Matt Carroll edited this page Oct 11, 2023 · 3 revisions

Swift UI includes a concept called "modifier methods". Modifier methods are used to accomplish two distinct goals in Swift UI.

  • First, they're called on a view to adjust the styles of that view, e.g., bold text, padding, frame size.
  • Second, they're used to configure ancestor views, e.g., changing the page title from deep down in the view tree.

The swift_ui package doesn't use modifier methods. Here's why

Without modifier methods, the swift_ui package needs approaches to accomplish the same goals by way of Flutter's traditional widget composition system. This post describes how to do that.

Styling, sizing, and positioning content

Wherever Swift UI styles, sizes, and positions content with modifier methods, the swift_ui package uses widget composition.

The following examples demonstrate ways in which Swift UI code might be ported to Flutter within the swift_ui package.

Example 1

Text("Turtle Rock")
  .font(.title)
  .foregroundColor(.green)
// Hypothetical widget version
ForegroundColor(
  Colors.green,
  child: Font(
    Labels.title,
    child: Text("Turtle Rock"),
  ),
);

Example 2

Ellipse()
  .fill(Color.purple)
  .frame(width: 200, height: 100)
// Hypothetical widget version
Frame(
  width: 200,
  height: 100,
  child: Fill(
    Colors.purple,
    child: Ellipse(),
  ),
);

Note: At first glance, the widget code feels a lot more verbose. This is largely the result of Flutter's style of placing one property per line, combined with the convention of giving child widgets a property named child. In practice, when working with the complexity of a real UI project, this difference in verbosity is negligible. It's only a concern in very small snippets like this.

Changing ancestor UX

One of the more unusual behaviors in Swift UI is the use of modifier methods to change the UX of ancestors. A common example the use of a modifier method deep down in a view tree to change the title in the navigation bar.

struct ContentView: View {
    var body: some View {
        NavigationView {
            VStack {
                Text("Hello, world!")
                    .navigationBarTitle("Navigation 1")
            }
            .padding()
        }
    }
}

Notice the .navigationBarTitle() modifier method that's called on Text. What does navigationBarTitle() have to do with Text? Well...nothing. Instead, that navigationBarTitle() modifier method changes the title for the entire NavigationView. Notice that there are multiple descendent view's: NavigationView > Padding > VStack > Text > .navigationBarTitle(). Despite the fact that navigationBarTitle() is buried deep within the tree, that method still successfully causes the ancestor NavigationView to change its title.

In practice, it's unclear if this pattern of behavior is even a good idea. Modifier methods, which alter ancestor configuration, can easily create confusion based on execution order. For example, consider the following alternative Swift UI view:

struct ContentView: View {
    var body: some View {
        NavigationView {
            VStack {
                Text("Hello, world!")
                    .navigationBarTitle("Navigation 1")

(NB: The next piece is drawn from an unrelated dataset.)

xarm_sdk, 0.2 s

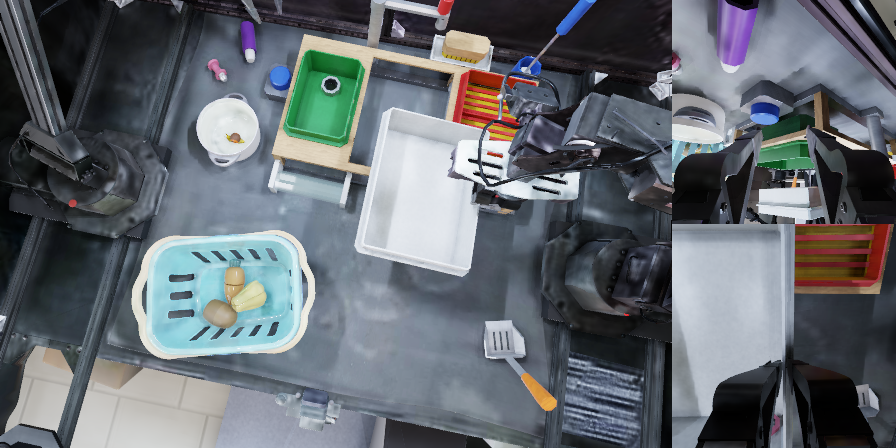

                Text("Hello, world 2!")
                    .navigationBarTitle("Navigation 2")
            }
            .padding()
        }
    }
}

Modifier methods make it easy to accidentally bury ancestor configuration in multiple, unrelated views, leading to unexpected and perhaps undefined behavior. Given the example above, what do you think appears as the title for the NavigationView?

One might assume that the title would be "Navigation 2", because that's the last line of code to run. However, it was found experimentally that the title is "Navigation 1". It's unclear why this is the case, how a developer would know it's the case, and why such modifier methods would be considered a healthy developer tool.

Nonetheless, an honest port of Swift UI needs to make it possible to alter something like a navigation bar from a descendent location.

Fortunately, Flutter has a battle-tested solution for such situations, and it once again leverages aggressive widget composition.

One could accomplish the aforementioned Swift UI example by implementing and composing widgets like the following:

NavigationView(
  child: Padding(
    child: VStack(
      children: [
        NavigationBarTitle(
          "Navigation 1",
          child: Text("Hello, World!"),
        ),
        NavigationBarTitle(
          "Navigation 2",
          child: Text("Hello, World 2!"),
        ),
      ],
    ),
  ),
);

With the above hypothetical widget tree, the important question is: how does NavigtionBarTitle alter the ancestor NavigationView?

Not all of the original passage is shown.